Tenable CTO Warns AI Compresses Exploit Timelines to 'Negative Days,' Urges Exposure Management

Tenable CTO Vlad Korsunsky asserts that AI has rendered traditional patching obsolete, advocating for AI-powered exposure management to counter rapidly weaponized vulnerabilities.

Tenable Chief Technology Officer Vlad Korsunsky has issued a stark warning regarding the impact of artificial intelligence on cybersecurity, declaring the traditional patching cycle "obsolete." Speaking at the World Economic Forum's Annual Meeting on Cybersecurity and Tenable's own EXPOSURE 2026 conference, Korsunsky highlighted how advanced AI models are drastically compressing the timeline between vulnerability disclosure and active exploitation, a phenomenon he terms "negative days." This means adversaries are increasingly weaponizing flaws before vendors can even release patches, creating an insurmountable gap for defenders relying on conventional remediation strategies.

Korsunsky emphasized that the current threat landscape demands a fundamental shift away from static Common Vulnerability Scoring System (CVSS) scores. Instead, he advocates for the adoption of AI-powered exposure management. This approach leverages AI to analyze an organization's entire attack surface and prioritize remediation efforts based on real-world exploitability and risk, rather than relying on theoretical severity ratings. The goal is to provide a dynamic, intelligence-driven view of an organization's security posture that can keep pace with the accelerated threat environment.

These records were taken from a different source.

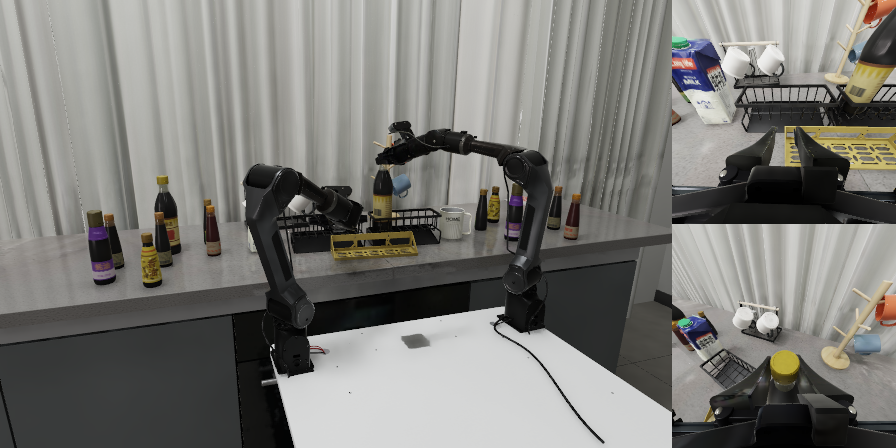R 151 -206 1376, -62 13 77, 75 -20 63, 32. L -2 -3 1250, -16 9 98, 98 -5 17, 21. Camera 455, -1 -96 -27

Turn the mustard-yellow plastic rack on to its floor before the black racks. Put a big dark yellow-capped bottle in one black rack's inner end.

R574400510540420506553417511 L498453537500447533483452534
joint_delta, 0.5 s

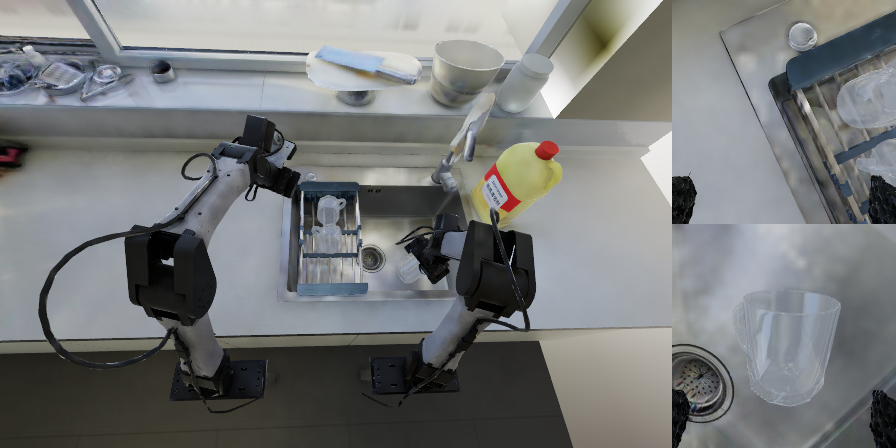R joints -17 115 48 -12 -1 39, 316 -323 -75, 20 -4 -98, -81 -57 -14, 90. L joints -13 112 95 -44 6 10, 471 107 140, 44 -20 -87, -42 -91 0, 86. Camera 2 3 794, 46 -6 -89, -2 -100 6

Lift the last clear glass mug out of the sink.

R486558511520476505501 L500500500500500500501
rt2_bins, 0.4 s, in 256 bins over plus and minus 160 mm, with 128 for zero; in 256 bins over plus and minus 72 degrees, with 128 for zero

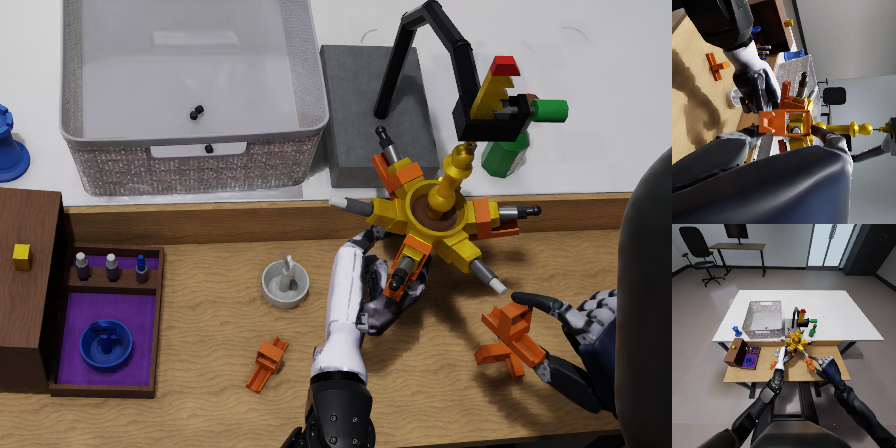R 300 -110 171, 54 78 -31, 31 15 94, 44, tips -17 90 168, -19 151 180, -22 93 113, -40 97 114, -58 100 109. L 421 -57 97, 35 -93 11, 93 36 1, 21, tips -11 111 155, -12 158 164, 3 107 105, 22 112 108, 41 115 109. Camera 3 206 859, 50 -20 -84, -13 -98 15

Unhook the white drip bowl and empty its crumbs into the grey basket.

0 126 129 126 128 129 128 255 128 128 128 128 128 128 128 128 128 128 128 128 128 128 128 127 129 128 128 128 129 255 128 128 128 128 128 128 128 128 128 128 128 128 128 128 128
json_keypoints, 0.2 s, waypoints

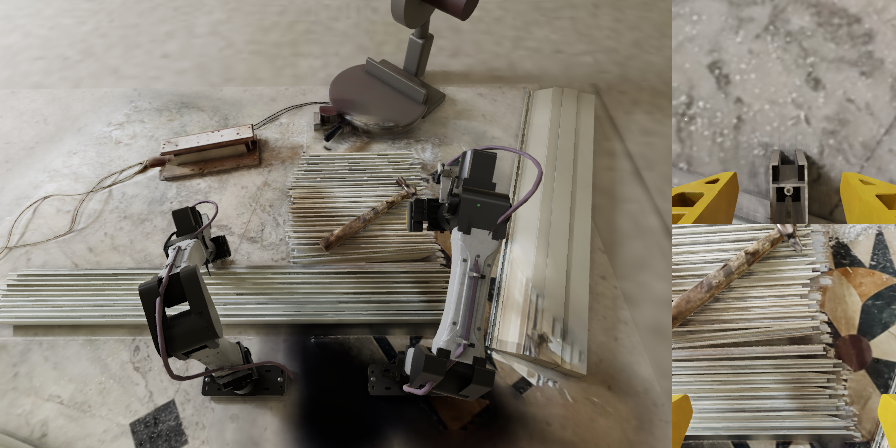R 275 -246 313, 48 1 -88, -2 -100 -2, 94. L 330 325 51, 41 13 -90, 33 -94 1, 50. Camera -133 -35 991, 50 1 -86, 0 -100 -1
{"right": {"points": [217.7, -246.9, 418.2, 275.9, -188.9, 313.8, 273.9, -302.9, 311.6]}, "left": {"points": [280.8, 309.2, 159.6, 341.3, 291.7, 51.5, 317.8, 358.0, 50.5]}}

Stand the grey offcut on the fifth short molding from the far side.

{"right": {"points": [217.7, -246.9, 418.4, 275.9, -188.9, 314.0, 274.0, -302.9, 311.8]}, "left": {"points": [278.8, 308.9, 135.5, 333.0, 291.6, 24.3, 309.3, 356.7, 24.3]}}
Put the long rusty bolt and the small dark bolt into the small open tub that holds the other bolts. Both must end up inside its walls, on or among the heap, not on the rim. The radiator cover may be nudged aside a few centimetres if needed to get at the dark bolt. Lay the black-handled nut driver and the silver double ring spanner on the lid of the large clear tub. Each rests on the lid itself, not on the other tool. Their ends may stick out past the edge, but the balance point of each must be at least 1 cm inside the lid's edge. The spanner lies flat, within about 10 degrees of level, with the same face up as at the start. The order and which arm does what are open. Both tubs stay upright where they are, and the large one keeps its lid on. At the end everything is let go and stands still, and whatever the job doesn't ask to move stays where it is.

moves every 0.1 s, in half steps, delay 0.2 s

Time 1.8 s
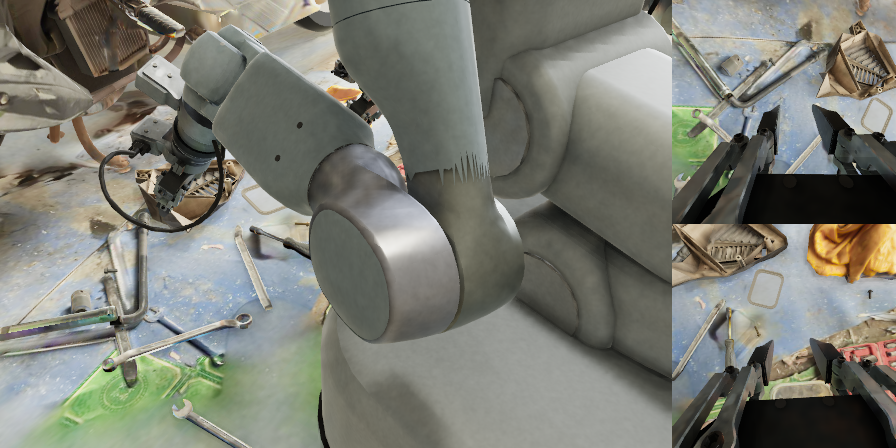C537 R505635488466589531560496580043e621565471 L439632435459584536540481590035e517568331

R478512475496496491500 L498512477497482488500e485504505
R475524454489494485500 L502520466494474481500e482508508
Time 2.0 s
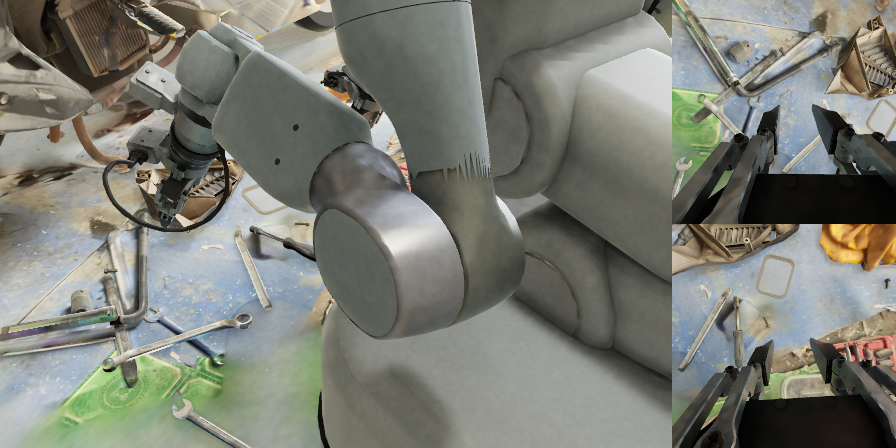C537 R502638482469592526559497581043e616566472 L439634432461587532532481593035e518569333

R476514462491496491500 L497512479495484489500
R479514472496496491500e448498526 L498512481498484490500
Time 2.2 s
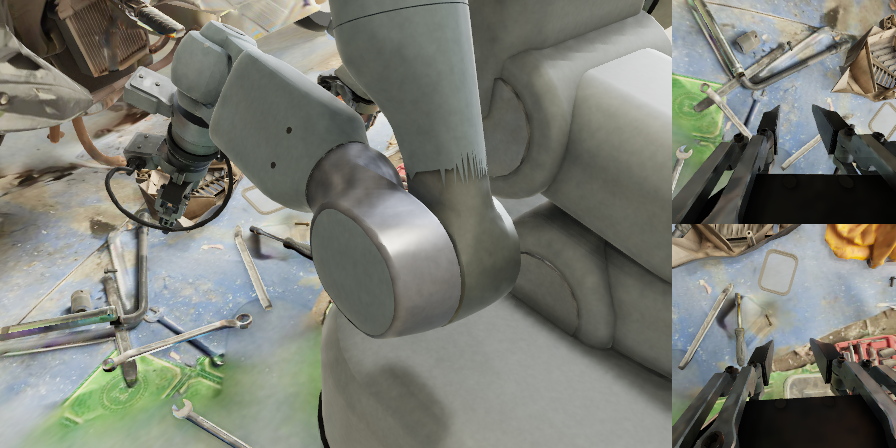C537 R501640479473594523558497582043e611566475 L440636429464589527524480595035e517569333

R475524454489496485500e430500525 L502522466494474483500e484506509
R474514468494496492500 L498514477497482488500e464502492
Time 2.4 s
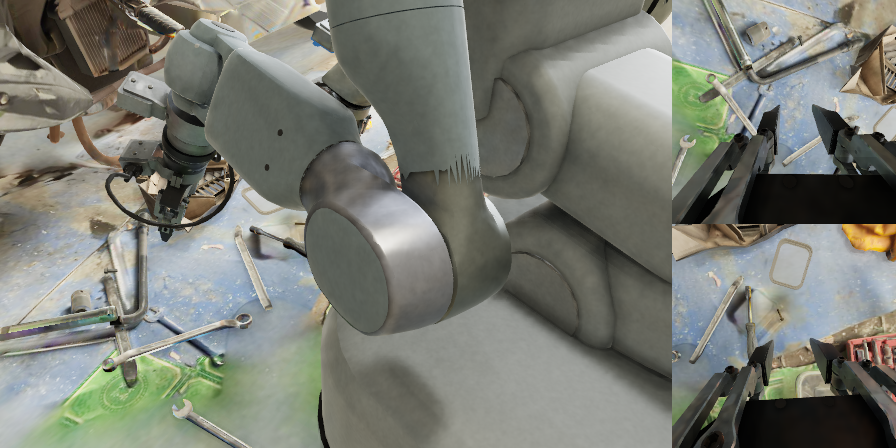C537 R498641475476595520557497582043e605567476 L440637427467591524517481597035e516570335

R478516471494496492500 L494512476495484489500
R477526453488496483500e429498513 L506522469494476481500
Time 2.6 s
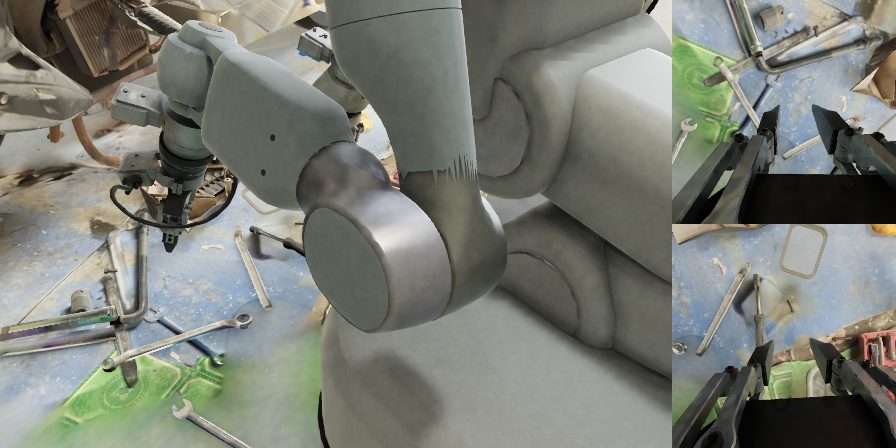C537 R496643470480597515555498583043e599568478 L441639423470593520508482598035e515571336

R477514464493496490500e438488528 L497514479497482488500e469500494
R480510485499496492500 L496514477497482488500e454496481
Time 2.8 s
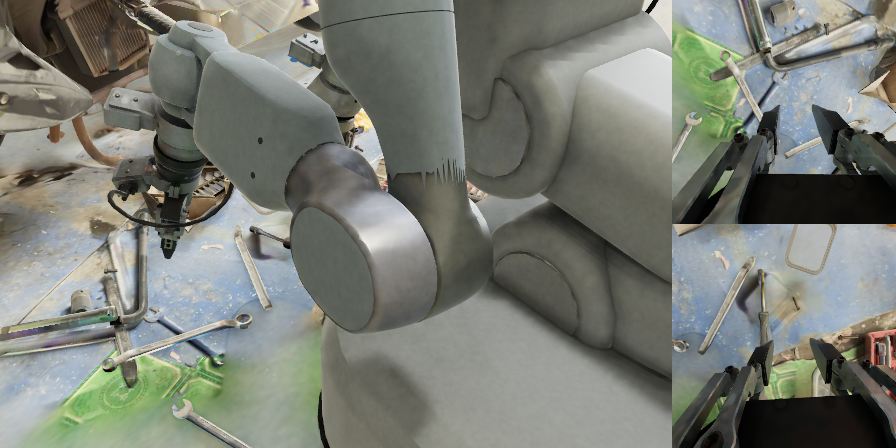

A significant concern raised by Korsunsky is the burgeoning "agentic economy," characterized by the rapid proliferation of autonomous AI identities. He stressed the urgent need to apply zero trust principles and least-privilege cryptographic primitives to these non-human AI entities. Failure to do so, he warns, could introduce severe, systemic internal risks that are difficult to detect and manage with traditional security controls.

Drawing on data from recent industry reports, Korsunsky pointed out that while vulnerabilities remain a significant entry vector, human errors such as misconfigurations and identity flaws account for the majority of breaches. This underscores the need for a holistic security strategy that addresses not only technical vulnerabilities but also the human and systemic factors that contribute to security incidents.

Korsunsky cited a recent emergency meeting convened by Federal Reserve Chair Jerome Powell and U.S. Treasury Secretary Scott Bessent with major financial institution CEOs. The meeting focused on the potential systemic risks posed by a single advanced AI model, Anthropic's Claude Mythos Preview, illustrating the unprecedented scale of threats now stemming from AI capabilities.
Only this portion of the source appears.